Mark S. Siegel, Chairman of Patterson-UTI, stated, “We believe the U.S. rig count is beginning to stabilize as crude oil prices have improved from the cyclical lows reached in the first quarter.  The outlook for crude oil prices remains uncertain with numerous economic and geopolitical concerns.  For this reason, visibility into the timing of a recovery remains limited, and we do not believe current oil prices in the mid-$40s are sufficient to support a meaningful increase in U.S. drilling activity.


“Despite limited visibility into a recovery, we remain optimistic about a recovery in our cyclical industry.  The severe downturn in the rig count has brought the U.S. rig count to the lowest level in more than 65 years.  We believe this unprecedented low level of U.S. drilling activity will further reduce U.S. oil production and help to balance oil supply and demand.  At Patterson-UTI, we remain focused on operational execution and preserving the strength of our balance sheet.  

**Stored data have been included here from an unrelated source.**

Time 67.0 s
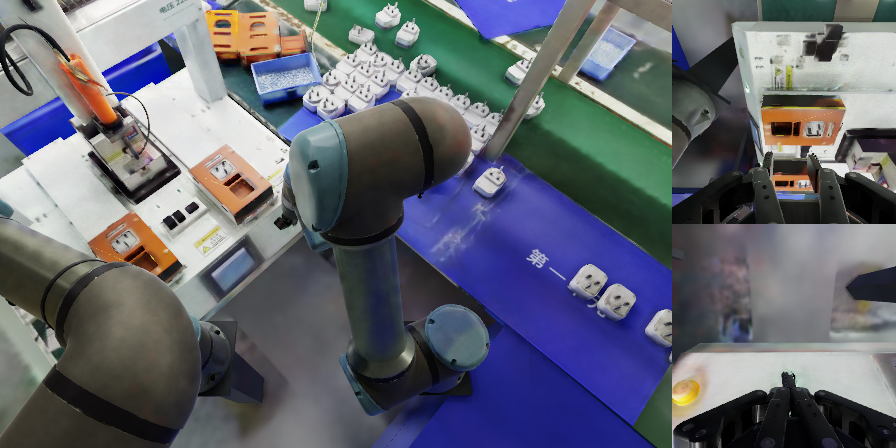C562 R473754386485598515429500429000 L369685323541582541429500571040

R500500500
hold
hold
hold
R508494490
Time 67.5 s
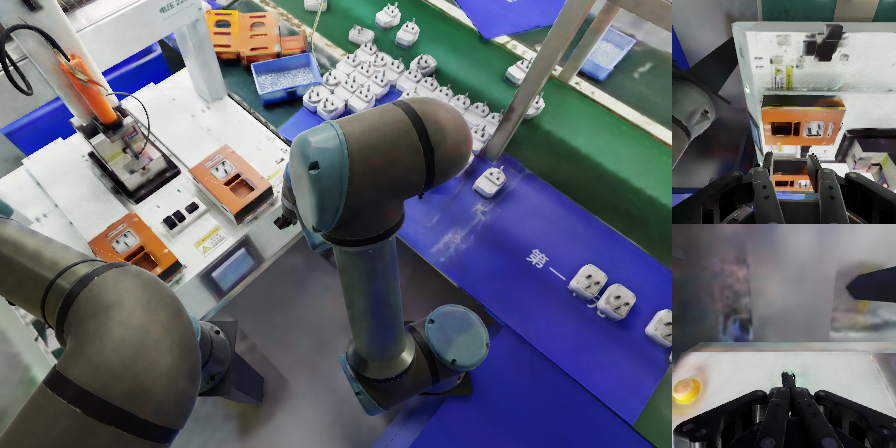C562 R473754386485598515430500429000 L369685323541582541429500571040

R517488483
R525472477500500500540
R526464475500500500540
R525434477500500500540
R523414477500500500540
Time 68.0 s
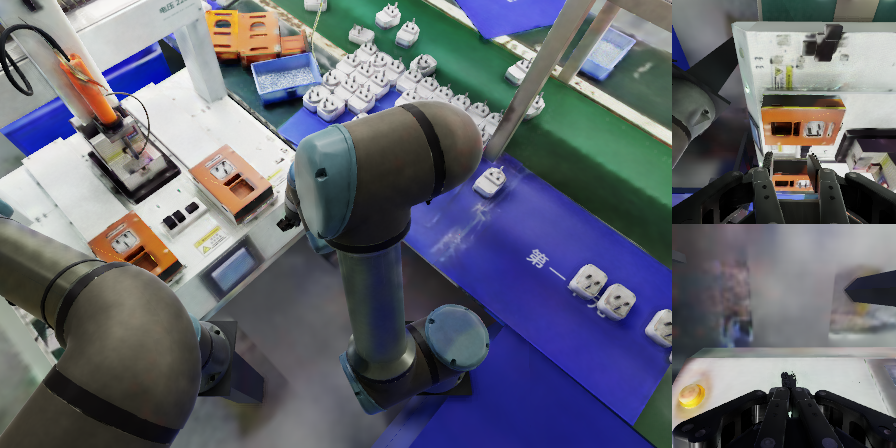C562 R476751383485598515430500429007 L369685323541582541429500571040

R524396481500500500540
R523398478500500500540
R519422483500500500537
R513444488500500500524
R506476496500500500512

“Our cash position in the quarter improved by more than $73 million to $187 million, and our revolver remains undrawn.  To further improve our liquidity position in advance of the opportunities arising from a cyclical recovery, we have elected to reduce our quarterly dividend to $0.02 per share, which should save the Company approximately $47 million on an annual basis,” he concluded.

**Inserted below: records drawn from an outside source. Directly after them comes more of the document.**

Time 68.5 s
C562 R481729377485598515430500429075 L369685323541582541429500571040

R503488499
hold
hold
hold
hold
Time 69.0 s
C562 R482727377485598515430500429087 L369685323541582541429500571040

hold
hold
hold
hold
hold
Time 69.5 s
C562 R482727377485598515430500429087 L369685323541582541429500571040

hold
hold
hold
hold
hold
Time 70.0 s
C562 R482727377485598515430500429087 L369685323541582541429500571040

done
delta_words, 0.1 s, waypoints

The Company declared a quarterly dividend on its common stock of $0.02 per share, to be paid on June 23, 2016, to holders of record as of June 9, 2016.

The financial results for the three months ended March 31, 2016 include a pretax non-cash charge of $2.2 million ($1.5 million after-tax or $0.01 per share) related to the impairment of certain oil and natural gas properties.

All references to "net income per share" in this press release are diluted earnings per common share as defined within Accounting Standards Codification Topic 260.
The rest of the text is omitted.